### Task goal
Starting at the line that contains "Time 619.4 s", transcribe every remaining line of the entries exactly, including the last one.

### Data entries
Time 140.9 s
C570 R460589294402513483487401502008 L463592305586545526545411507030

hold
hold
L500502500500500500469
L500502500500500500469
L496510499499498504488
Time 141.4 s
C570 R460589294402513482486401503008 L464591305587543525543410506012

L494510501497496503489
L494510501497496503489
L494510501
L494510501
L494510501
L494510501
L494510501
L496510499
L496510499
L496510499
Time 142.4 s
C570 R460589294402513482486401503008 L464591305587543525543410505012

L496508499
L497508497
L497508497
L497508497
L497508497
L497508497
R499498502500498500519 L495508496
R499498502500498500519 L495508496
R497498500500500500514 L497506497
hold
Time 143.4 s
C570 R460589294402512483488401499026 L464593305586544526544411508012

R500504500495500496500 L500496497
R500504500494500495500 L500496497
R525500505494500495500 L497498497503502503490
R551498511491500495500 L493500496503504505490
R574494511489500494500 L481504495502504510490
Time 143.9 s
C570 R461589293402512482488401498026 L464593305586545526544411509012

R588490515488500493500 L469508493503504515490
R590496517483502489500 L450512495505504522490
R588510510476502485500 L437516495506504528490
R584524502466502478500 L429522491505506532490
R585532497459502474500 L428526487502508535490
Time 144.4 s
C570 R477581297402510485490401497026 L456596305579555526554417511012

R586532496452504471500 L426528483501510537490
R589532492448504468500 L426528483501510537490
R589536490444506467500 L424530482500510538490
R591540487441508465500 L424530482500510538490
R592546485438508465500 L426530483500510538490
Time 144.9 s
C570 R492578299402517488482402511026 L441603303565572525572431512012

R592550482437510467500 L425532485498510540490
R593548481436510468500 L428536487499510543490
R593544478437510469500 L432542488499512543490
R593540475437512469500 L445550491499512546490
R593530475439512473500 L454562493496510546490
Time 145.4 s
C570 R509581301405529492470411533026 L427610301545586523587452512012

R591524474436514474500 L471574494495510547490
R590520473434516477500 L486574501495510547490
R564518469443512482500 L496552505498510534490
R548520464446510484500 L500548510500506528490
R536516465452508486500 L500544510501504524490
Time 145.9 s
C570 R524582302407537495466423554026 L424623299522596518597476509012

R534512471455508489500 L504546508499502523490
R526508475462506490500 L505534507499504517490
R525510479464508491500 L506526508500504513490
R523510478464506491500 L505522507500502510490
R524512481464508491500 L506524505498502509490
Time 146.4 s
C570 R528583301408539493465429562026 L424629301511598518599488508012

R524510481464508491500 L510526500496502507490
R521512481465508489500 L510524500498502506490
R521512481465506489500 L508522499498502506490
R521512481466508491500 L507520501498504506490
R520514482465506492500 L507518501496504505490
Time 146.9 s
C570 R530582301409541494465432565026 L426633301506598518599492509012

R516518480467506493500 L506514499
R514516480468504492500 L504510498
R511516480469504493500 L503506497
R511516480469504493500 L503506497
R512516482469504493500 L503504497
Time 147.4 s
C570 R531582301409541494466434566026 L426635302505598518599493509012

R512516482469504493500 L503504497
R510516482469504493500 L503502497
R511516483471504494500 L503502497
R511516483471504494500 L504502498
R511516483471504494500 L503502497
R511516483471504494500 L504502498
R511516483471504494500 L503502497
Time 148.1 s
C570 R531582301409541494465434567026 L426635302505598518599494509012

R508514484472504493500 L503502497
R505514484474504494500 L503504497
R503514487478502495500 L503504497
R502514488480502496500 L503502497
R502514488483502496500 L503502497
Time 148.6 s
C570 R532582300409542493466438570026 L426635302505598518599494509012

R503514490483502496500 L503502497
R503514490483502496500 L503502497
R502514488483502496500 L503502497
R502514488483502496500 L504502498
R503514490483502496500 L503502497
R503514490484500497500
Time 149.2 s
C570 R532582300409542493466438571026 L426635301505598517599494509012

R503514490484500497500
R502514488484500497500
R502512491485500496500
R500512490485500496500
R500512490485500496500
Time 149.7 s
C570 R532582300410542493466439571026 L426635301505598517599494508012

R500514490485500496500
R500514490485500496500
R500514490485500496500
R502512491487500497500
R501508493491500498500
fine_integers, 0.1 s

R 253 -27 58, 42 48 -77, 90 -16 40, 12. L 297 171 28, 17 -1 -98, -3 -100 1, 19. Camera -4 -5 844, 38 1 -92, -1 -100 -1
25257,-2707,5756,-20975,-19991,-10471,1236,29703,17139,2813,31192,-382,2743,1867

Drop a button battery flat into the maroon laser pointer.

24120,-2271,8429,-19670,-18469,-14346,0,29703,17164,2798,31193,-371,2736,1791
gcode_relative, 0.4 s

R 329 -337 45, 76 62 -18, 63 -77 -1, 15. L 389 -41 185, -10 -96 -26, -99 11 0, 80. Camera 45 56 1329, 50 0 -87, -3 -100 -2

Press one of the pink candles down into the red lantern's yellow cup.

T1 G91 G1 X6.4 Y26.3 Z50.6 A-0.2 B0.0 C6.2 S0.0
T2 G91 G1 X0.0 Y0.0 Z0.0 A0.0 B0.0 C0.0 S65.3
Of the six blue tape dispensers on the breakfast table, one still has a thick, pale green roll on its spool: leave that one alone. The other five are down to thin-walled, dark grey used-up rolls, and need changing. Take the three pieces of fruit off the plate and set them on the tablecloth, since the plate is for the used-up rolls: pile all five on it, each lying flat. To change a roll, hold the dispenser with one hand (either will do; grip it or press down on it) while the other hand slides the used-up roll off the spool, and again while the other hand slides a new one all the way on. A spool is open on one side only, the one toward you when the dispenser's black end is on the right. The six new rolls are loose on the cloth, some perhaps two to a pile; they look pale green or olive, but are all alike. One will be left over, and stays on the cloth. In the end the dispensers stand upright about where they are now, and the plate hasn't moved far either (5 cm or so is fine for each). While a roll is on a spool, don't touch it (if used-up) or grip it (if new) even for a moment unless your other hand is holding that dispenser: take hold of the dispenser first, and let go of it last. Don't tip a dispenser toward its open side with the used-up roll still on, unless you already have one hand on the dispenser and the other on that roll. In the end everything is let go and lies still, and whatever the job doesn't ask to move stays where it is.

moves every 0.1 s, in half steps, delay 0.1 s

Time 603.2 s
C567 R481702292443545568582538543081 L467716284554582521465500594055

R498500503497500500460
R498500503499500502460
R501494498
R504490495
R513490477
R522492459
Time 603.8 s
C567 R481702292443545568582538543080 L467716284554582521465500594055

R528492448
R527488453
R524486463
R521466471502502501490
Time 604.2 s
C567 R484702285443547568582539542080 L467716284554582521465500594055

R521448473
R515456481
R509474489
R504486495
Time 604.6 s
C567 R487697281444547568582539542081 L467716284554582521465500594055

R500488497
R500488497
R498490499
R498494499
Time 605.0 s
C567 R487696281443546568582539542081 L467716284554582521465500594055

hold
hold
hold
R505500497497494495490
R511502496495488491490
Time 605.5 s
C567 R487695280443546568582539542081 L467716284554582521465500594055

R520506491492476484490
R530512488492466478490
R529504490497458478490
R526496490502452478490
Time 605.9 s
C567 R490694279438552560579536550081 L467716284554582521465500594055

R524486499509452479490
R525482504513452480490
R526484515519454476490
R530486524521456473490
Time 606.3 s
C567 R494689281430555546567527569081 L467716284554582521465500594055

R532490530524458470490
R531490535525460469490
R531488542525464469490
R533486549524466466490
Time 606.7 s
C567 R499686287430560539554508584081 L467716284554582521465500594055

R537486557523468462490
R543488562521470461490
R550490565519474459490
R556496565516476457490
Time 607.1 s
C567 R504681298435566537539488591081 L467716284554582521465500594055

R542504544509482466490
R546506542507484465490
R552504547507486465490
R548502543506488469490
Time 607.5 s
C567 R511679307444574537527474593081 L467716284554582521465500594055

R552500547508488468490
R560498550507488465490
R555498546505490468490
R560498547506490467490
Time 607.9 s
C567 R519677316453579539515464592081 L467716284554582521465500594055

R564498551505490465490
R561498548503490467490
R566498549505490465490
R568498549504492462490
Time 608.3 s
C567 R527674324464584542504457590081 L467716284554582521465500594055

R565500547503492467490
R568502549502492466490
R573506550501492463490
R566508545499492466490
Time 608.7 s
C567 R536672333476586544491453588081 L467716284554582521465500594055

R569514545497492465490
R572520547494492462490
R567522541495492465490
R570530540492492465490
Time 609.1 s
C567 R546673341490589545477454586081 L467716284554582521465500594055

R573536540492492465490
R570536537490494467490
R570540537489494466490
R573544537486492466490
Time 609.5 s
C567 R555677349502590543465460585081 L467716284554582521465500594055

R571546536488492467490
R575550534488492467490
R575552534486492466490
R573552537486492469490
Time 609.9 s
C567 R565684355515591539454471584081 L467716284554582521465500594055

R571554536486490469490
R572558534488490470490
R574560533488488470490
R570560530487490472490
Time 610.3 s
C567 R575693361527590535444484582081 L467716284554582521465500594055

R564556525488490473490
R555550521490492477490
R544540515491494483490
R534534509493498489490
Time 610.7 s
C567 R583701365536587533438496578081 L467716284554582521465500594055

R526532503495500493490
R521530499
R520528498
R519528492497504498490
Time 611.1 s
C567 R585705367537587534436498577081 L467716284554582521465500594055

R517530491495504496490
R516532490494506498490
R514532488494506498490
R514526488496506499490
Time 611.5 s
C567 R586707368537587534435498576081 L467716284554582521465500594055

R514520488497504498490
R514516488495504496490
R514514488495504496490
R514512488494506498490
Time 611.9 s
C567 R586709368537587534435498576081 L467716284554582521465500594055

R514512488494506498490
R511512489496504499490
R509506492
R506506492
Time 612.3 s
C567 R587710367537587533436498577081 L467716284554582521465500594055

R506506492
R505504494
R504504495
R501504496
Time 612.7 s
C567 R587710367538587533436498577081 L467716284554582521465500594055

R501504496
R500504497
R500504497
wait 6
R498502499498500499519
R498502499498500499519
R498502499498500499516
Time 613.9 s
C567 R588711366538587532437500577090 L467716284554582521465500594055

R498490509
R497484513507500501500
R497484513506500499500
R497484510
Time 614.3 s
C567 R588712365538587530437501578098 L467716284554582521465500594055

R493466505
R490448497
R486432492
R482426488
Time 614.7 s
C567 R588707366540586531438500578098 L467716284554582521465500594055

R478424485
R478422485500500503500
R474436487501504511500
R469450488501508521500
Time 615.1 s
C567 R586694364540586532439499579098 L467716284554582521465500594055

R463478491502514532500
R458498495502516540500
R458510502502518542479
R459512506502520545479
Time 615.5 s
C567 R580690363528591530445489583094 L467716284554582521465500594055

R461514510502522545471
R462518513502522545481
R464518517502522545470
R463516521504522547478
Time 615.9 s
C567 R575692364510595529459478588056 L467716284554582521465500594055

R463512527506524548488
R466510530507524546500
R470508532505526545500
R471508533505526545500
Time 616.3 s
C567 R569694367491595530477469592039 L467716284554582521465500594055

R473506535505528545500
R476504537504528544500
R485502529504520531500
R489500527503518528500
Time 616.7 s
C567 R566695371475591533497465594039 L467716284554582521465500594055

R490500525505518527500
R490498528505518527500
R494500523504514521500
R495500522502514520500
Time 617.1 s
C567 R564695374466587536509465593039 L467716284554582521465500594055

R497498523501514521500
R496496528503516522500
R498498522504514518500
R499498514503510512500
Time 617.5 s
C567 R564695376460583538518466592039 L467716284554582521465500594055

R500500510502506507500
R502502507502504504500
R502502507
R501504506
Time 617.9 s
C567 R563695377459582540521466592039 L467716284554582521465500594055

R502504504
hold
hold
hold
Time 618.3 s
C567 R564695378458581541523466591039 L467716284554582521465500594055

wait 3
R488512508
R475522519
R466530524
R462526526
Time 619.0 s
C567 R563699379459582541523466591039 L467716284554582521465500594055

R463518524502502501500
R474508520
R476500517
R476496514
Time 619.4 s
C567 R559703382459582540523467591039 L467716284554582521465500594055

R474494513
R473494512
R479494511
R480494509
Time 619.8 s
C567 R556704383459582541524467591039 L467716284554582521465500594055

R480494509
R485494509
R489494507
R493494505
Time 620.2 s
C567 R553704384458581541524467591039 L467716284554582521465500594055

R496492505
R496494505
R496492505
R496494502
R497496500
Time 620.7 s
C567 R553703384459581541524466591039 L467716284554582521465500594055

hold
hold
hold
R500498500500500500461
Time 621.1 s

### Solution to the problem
Time 619.4 s
C567 R559703382459582540523467591039 L467716284554582521465500594055

R474494513
R473494512
R479494511
R480494509
Time 619.8 s
C567 R556704383459582541524467591039 L467716284554582521465500594055

R480494509
R485494509
R489494507
R493494505
Time 620.2 s
C567 R553704384458581541524467591039 L467716284554582521465500594055

R496492505
R496494505
R496492505
R496494502
R497496500
Time 620.7 s
C567 R553703384459581541524466591039 L467716284554582521465500594055

hold
hold
hold
R500498500500500500461
Time 621.1 s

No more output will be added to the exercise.